In the debate over foie gras, chefs take out their knives.
BY VICTORINO MATUS
In a Newsweek column last May, chef and restaurateur Wolfgang Puck explained how he would run his food empire from now on: "It's about getting every one of us to eat the right foods," he said, outlining his plans for serving pesticide-free vegetables and free-range chicken, beef and pork. "As for foie gras," Mr. Puck said of the delicacy of buttery rich duck (or goose) liver, "my customers and I can easily live without it."
The classically trained Austrian chef, who earned his fame at Spago and whose products can now be found at both the airport and the frozen-food section, has clearly touched a nerve in, as they say, the celebrity-chef community.
"I think he should stop worrying about cruelty to animals and start worrying about all the customers he's flopping his crap on at airports," says chef Anthony Bourdain, the author of "Kitchen Confidential" and the star of the TV series "No Reservations." Mr. Bourdain elaborates: "He does a lot of business in California. He got squeezed and pressured and phone-called from all angles, and like a good German shopkeeper he folded and sold out the people hiding in the cellar next door. I got no respect."
"A German shopkeeper"? How has a debate over goose liver gotten so nasty? And when did being a chef become so, well, political?
Chefs have always had their opinions. Julia Child's biographer Laura Shapiro writes that, "as she saw it, irradiation didn't pose nearly the threat [to our way of eating] that, say, vegetarianism did." In the 1970s, Paul Bocuse led the way toward simpler dishes with fresh ingredients, launching nouvelle cuisine. And Alice Waters emphasized local and organic foods with her "earth-to-table movement." But the question of whether to serve a dish or not because of humanitarian concerns is a relatively new one.
Banning foie gras has become a rallying cry for animal-rights activists across the country because the delicacy requires the insertion of a feeding tube into the duck's or goose's esophagus for several seconds three times a day toward the end of the bird's life; this force-feeding causes the liver to swell to well over its normal size. California plans on banning foie gras by 2012, and it's already illegal in Chicago. Last month the Humane Society of the U.S. sent the Agriculture Department a petition pushing for a nationwide ban.
But now the delicacy has caused a split among celebrity chefs--some of whom believe their job is preparing food, while others want to use their fame to score political points. In an email, Mr. Puck said his decision was not the result of being bullied. Reflecting on Spago's 25th anniversary, he writes: "I realized that . . . we had built a very successful company . . . and I wanted to use this success as a platform for doing something more socially responsible--something that needed leadership. Removing foie gras is a small part of our larger initiative . . . about values and eating and living WELL." (Mr. Puck's nine-point WELL program stands for "Wolfgang's Eating, Loving and Living.")
Wayne Pacelle, president of the Humane Society, whose organization worked with Mr. Puck on WELL, says the group did not engage in pressure tactics. But Michael Ginor, co-founder and president of Hudson Valley Foie Gras, disagrees: "There was an awful lot of pressure. I know from Wolfgang Puck's own chefs who are friends."
Some chefs view the criticism of foie gras as a direct assault on their tradition and heritage (it has been eaten since the time of the ancient Egyptians). "The intimidation [animal-rights activists] gave me and my staff--this is a big political problem," says Daniel Boulud, New York's four-star restaurateur and host of the TV show "After Hours" (in which the chef throws a dinner party for friends at a different restaurant each week). "Animals are treated here for the purpose of food--I think the duck has a pretty nice life." Culinary elder statesman Jacques Pépin calls the banning efforts "a sham." (Both men are respectful of Mr. Puck but believe, like Mr. Ginor, that he was pressured into his decision.)

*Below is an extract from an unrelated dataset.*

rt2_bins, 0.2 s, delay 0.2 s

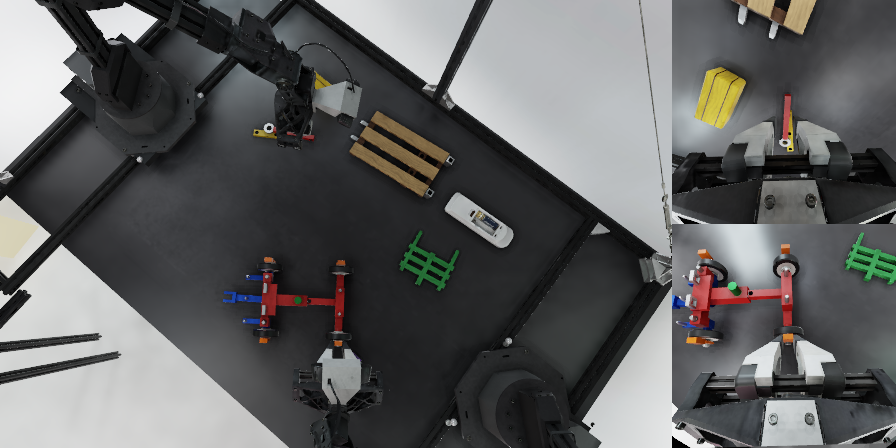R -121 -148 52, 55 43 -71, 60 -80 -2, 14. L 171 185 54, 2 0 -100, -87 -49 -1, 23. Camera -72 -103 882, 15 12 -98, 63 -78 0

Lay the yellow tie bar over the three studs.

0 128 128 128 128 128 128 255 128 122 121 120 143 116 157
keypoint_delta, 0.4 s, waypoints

Bill Buford of The New Yorker considers the activism of chefs "a good thing because food itself is and always has been more than just a plate of food. It is also history, identity, family, biology, culture, and, yes, politics." Fair enough. But like other celebrities who campaign to save the rainforests or to stop global warming, chefs may eventually push the limits of their fame. And Mr. Puck's customers may decide they've had enough.
On the other hand, Mr. Buford, the author of the best-selling "Heat: An Amateur's Adventures as Kitchen Slave, Line Cook, Pasta-Maker, and Apprentice to a Dante-Quoting Butcher in Tuscany," couldn't care less about the specifics of this debate: "It's a fat bomb," he says of foie gras, "the swollen testimony of a goose that has lived a luxurious life, offered up as an inflated luxury to the people prepared to pay for it. . . . Who cares? Do you? I don't." Clearly, some others do.